When Rap Spoke Straight to God
Erica Dawson. Tin House, $15.95 trade paper (64p) ISBN 978-1-947793-03-3
Dawson (The Small Blades Hurt) grapples with the weight of identity in her brief third collection, expounding upon what it means to be a black woman in a country ruled by institutions of whiteness. This single lyrical poem, nominally divided into four parts, reveals a blackness born from resilience rather than suffering.
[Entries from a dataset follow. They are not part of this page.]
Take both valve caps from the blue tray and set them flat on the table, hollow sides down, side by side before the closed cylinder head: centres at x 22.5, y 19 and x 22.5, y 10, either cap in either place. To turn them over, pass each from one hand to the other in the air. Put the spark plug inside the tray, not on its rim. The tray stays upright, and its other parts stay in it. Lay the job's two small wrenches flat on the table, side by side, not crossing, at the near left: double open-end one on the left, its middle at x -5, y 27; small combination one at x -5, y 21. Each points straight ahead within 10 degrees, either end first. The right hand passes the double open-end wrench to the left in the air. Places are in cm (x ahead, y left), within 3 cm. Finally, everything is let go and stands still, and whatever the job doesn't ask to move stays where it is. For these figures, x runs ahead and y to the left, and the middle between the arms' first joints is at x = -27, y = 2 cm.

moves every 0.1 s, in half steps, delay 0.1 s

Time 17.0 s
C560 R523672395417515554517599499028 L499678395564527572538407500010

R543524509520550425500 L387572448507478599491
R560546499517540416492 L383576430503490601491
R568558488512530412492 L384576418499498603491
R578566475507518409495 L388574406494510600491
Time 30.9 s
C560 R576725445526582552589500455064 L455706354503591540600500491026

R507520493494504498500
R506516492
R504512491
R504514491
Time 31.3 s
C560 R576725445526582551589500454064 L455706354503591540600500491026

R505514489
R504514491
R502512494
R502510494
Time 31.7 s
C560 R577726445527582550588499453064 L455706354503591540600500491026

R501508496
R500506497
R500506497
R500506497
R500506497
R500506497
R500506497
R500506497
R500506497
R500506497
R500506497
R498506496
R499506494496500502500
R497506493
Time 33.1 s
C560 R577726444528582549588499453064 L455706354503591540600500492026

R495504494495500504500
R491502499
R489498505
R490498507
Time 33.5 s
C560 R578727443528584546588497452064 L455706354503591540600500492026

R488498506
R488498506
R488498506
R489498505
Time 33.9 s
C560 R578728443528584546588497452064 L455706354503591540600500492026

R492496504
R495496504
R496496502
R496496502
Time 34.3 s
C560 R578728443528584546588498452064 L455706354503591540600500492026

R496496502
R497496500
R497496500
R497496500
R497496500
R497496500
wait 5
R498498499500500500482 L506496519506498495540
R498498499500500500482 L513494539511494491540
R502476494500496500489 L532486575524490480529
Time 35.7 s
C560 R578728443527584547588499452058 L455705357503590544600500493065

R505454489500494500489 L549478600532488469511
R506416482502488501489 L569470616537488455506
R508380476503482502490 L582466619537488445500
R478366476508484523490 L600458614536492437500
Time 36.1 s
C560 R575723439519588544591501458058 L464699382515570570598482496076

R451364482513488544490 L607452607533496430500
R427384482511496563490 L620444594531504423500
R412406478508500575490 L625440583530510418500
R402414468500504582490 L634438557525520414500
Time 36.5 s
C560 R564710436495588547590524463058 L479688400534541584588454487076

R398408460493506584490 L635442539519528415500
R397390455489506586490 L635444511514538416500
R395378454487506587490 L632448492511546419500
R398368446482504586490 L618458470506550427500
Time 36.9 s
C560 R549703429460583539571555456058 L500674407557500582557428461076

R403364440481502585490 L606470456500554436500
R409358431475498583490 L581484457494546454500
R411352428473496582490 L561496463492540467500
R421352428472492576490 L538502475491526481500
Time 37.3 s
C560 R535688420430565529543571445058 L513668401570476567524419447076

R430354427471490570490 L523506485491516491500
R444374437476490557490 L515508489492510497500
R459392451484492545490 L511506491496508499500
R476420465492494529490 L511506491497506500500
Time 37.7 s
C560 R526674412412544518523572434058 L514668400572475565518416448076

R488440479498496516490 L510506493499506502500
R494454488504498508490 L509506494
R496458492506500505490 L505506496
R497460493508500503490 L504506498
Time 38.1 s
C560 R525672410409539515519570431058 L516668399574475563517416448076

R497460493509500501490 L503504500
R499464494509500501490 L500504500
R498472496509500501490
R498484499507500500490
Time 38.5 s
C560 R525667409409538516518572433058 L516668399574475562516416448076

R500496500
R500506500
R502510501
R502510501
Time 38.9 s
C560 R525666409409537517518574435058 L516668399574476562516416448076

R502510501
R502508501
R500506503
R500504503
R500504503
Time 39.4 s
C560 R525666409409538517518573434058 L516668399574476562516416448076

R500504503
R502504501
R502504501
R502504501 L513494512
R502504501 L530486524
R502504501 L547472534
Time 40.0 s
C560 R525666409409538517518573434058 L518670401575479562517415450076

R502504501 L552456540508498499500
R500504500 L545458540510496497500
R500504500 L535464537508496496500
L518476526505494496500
Dawson writes of the everyday violence inflicted on black bodies: “Today, the paper boasted this—/ Five Local Policemen Tied to KKK—/ italicized as if to shout, It’s new.” Later, she paints a scene of police brutality involving her own father, when he “tried/ to race a smoke on the side of the house he thought/ we couldn’t see, maybe hoping the wind/ would wash off the smell of a cop’s nightshift, maybe/ refill the sockets of his knocked-out teeth.” The physical and emotional violence that characterizes white supremacy simultaneously attempts to reduce black womanhood to a singular narrative: pain. Dawson writes, “It’s then/ I’m most colored./ Bleeding.” Despite the pressures of a dominating culture determined to see her fail, Dawson can “walk through civilizations/ of fire ants. No lamentations.” For the poet, the scars of history are powerful reminders of how blackness rises above the cruelty of oppression, always reaching for the light. (Sept.)